The table-valued function CUMULATE assigns windows that cover rows within an initial interval of step size, and expanding to one more step size (keep window start fixed) every step until to the max window size. The return value of CUMULATE is a relation that includes all columns of data as well as additional 3 columns named window_start, window_end, window_time to indicate the assigned window. The original row time attribute "timecol" will be a regular timestamp column after window TVF. Windows assigned could have overlapping.

CUMULATE  takes four required parameters and one optional parameter.

CUMULATE(data, DESCRIPTOR(timecol), step, size [, offset ])
  • data  is a table parameter that can be any relation with an time attribute column.
  • timecol  is a column descriptor indicating which time attribute column of data should be mapped to tumbling windows.
  • step  is a duration specifying the increased window size between the end of sequential cumulating windows.
  • size  is a duration specifying the max width of the cumulating windows. size must be an integral multiple of step .
  • offset  (optional) specifies that the hopping should begin from an instant other than the standard beginning of the epoch.

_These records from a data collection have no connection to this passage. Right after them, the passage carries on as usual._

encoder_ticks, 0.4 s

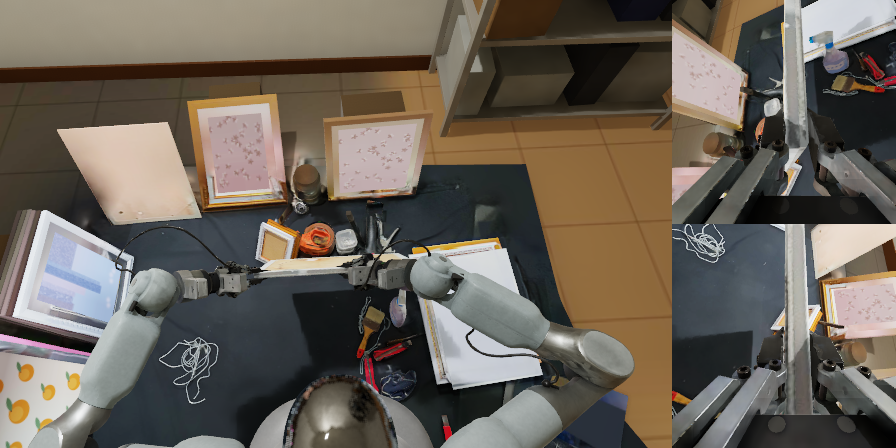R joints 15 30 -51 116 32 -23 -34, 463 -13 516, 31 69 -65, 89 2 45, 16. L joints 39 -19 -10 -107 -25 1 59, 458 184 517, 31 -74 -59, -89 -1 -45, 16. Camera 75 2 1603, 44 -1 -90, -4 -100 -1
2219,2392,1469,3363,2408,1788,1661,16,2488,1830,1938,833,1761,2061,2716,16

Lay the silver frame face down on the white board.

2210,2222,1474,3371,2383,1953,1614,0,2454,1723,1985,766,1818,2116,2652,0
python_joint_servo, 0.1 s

So a cumulating window for 1 hour step and 1 day max size will produce wndows: [00:00, 01:00), [00:00, 02:00), [00:00, 03:00), ...,  [00:00, 24:00) for every day.


Here is an example invocation on the Bid table:

> SELECT * FROM TABLE(
    CUMULATE(TABLE Bid, DESCRIPTOR(bidtime), INTERVAL '2' MINUTES, INTERVAL '10' MINUTES));
-- or with the named params
-- note: the DATA param must be the first
> SELECT * FROM TABLE(
    CUMULATE(
      DATA => TABLE Bid,
      TIMECOL => DESCRIPTOR(bidtime),
      STEP => INTERVAL '2' MINUTES,
      SIZE => INTERVAL '10' MINUTES));

------------------------------------------------------
| bidtime | price | item | window_start | window_end |
------------------------------------------------------
| 8:07    | $2    | A    | 8:00         | 8:08       |
| 8:07    | $2    | A    | 8:00         | 8:10       |
| 8:11    | $3    | B    | 8:10         | 8:12       |
| 8:11    | $3    | B    | 8:10         | 8:14       |
| 8:11    | $3    | B    | 8:10         | 8:16       |
| 8:11    | $3    | B    | 8:10         | 8:18       |
| 8:11    | $3    | B    | 8:10         | 8:20       |
| 8:05    | $4    | C    | 8:00         | 8:06       |
| 8:05    | $4    | C    | 8:00         | 8:08       |
| 8:05    | $4    | C    | 8:00         | 8:10       |
| 8:09    | $5    | D    | 8:00         | 8:10       |
| 8:13    | $1    | E    | 8:10         | 8:14       |
| 8:13    | $1    | E    | 8:10         | 8:16       |
| 8:13    | $1    | E    | 8:10         | 8:18       |
| 8:13    | $1    | E    | 8:10         | 8:20       |
| 8:17    | $6    | F    | 8:10         | 8:18       |
| 8:17    | $6    | F    | 8:10         | 8:20       |
------------------------------------------------------

> SELECT window_start, window_end, SUM(price)
  FROM TABLE(
    CUMULATE(TABLE Bid, DESCRIPTOR(bidtime), INTERVAL '2' MINUTES, INTERVAL '10' MINUTES))
  GROUP BY window_start, window_end;

--------------------------------------
|  window_start | window_end | price |
--------------------------------------
| 8:00          | 8:06       | $4    |
| 8:00          | 8:08       | $6    |
| 8:00          | 8:10       | $11   |
| 8:10          | 8:12       | $3    |
| 8:10          | 8:14       | $4    |
| 8:10          | 8:16       | $4    |
| 8:10          | 8:18       | $10   |
| 8:10          | 8:20       | $10   |
--------------------------------------

Session Windows

The table-valued function SESSION assigns windows that cover rows based on datetime. Within a session window, distances of rows are less than interval. Session window is applied per key. The return value of SE is a relation that includes all columns of data as well as additional 3 columns named window_start, window_end, window_time to indicate the assigned window. The original row time attribute "timecol" will be a regular timestamp column after window TVF.  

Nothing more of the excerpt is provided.